Однако, в отличие от авторов дворянских проектов 1730 г., Волынский обходил проблему организации и прав верховной власти. Министр и прежде не сочувствовал её ограничению, а выступать с такими идеями в конце царствования Анны Иоанновны и подавно не собирался, тем более что своих планов не таил и собирался представить своё сочинение «для докладу её величеству». Отнюдь не являлось политически «непристойным» и читаемое Волынским сочинение нидерландского гуманиста Юста Липсия «Увещания и приклады политические от различных историков» («Monita et Exempla politica») — его автор придерживался вполне монархических убеждений, верно служил Габсбургам и не признавал никакого ограничения власти государя, за исключением кроме как его христианской совести.[1183]

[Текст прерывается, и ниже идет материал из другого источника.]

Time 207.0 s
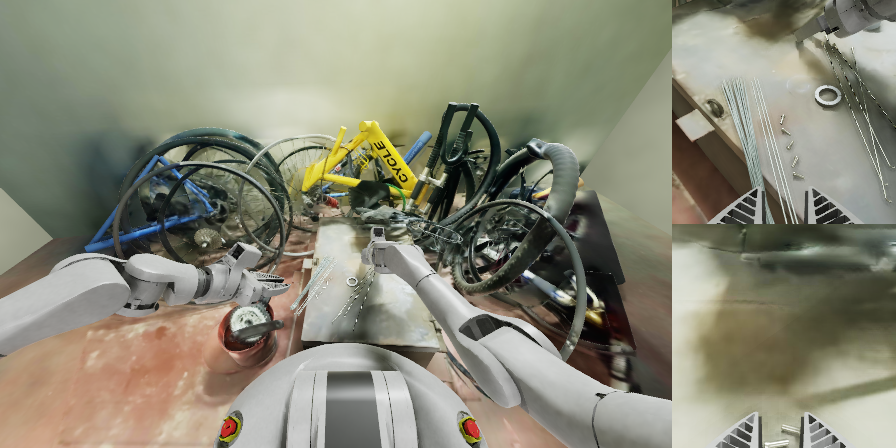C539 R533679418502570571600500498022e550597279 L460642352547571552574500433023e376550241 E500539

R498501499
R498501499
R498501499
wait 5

Другое дело, что он приводил, а Волынский использовал примеры дурного поведения «женских персон» у власти, что могло обидеть Анну Иоанновну.Дошедшее до нас содержание проекта трудно назвать крамольным. Даже сочинители манифеста о казни Волынского не смогли выискать в нём преступные умыслы и ограничились обвинениями в «укоризне издревле от предков наших блаженныя памяти великих государей и при благополучном нашем государствовании к пользе и доброму порядку верных наших подданных установленных государственных законов и порядков, к явному вреду государства нашего и отягощению подданных».
Скорее, наоборот, проект находился на столбовом пути развития внутренней политики послепетровской монархии. Сократить армию Сенат безуспешно пытался ещё в 1725 г.; при Анне предпринимались попытки «одворянить» государственный аппарат (устройство дворян-«кадетов» при Сенате) и сбалансировать бюджет; при Елизавете Петровне будет введена дворянская винная монополия и восстановлены магистраты. Артемий Петрович предусматривал частичное удовлетворение запросов и интересов основных российских сословий — но, кажется, несколько преувеличил значение своего детища. Его как будто вполне устраивала сложившаяся конфигурация власти с ним самим в качестве первой фигуры правительства. Его планы осторожно касались либерализации аннинского режима в смысле упорядочения финансов, повышения значения Сената и роли «шляхетства» в местной администрации.
Подготовил устранение Волынского его соперник Остерман. После ареста в 1741 г. вице-канцлер пытался отрицать свою причастность к делу Волынского, но в его бумагах обнаружился документ: «мнение и прожект ко внушению на имя императрицы Анны, каким бы образом сначала с Волынским поступить, его арестовать и об нём в каких персонах и в какой силе комиссию определить, где между прочими и тайный советник Неплюев в ту комиссию включён; чем оную начать, какие его к погублению вины состоят и кого ещё под арест побрать; и ему, Волынскому, вопросные пункты учинены». На вопрос следователя: «Для чего ты Волынского так старался искоренить?» — Остерман 15 декабря 1741 г. ответил определённо: «Что он к погублению Волынского старание прилагал, в том он виноват и погрешил». Он признал и назначение к следствию своего «приятеля» Неплюева, «ибо оной Волынский против меня подымался».[1184]
Нанёс удар и Бирон. Возможно, каплей, переполнившей чашу его терпения, стал очередной конфликт с самостоятельным министром. На просьбу польского посла И. Огинского о возмещении убытков, причинённых шляхте проходившими по территории Речи Посполитой русскими войсками, герцог ответил согласием, Волынский же подал мнение о недопустимости уступок, вытекавших из «личных интересов» курляндского герцога — вассала польского короля. Объяснение произошло публично, и Бирон заявил, что ему «не возможно служить её величеству вместе с людьми, возводящими на него такую клевету». Этот инцидент послужил сюжетом для картины В. И. Якоби «А. П. Волынский на заседании Кабинета министров» (1875): кабинет-министр на глазах испуганных коллег разрывает бумагу с польскими претензиями; за ним наблюдают Остерман и спрятавшийся за ширмой Бирон.
В поданной Анне Иоанновне челобитной (имеющийся в «деле» список не датирован, но в бумагах следственной комиссии указано, что жалоба герцога приобщена к делу 16 апреля 1740 г.[1185]
) обер-камергер обвинил соперника в том, что он возвёл «напрасное на безвинных людей сумнение» и прежде всего на него, тогда как он «с лишком дватцать лет» несёт службу и «чинит доклады и представления». Заодно Бирон вспомнил, что кабинет-министр осмелился «в покоях моих некоторого здешней Академии наук секретаря Третьяковского побоями обругать». Стоит пояснить, что криминалом считались не сами «побои», а их нанесение в императорских апартаментах, что уже подпадало под статью об оскорблении величества в духе «государева слова и дела».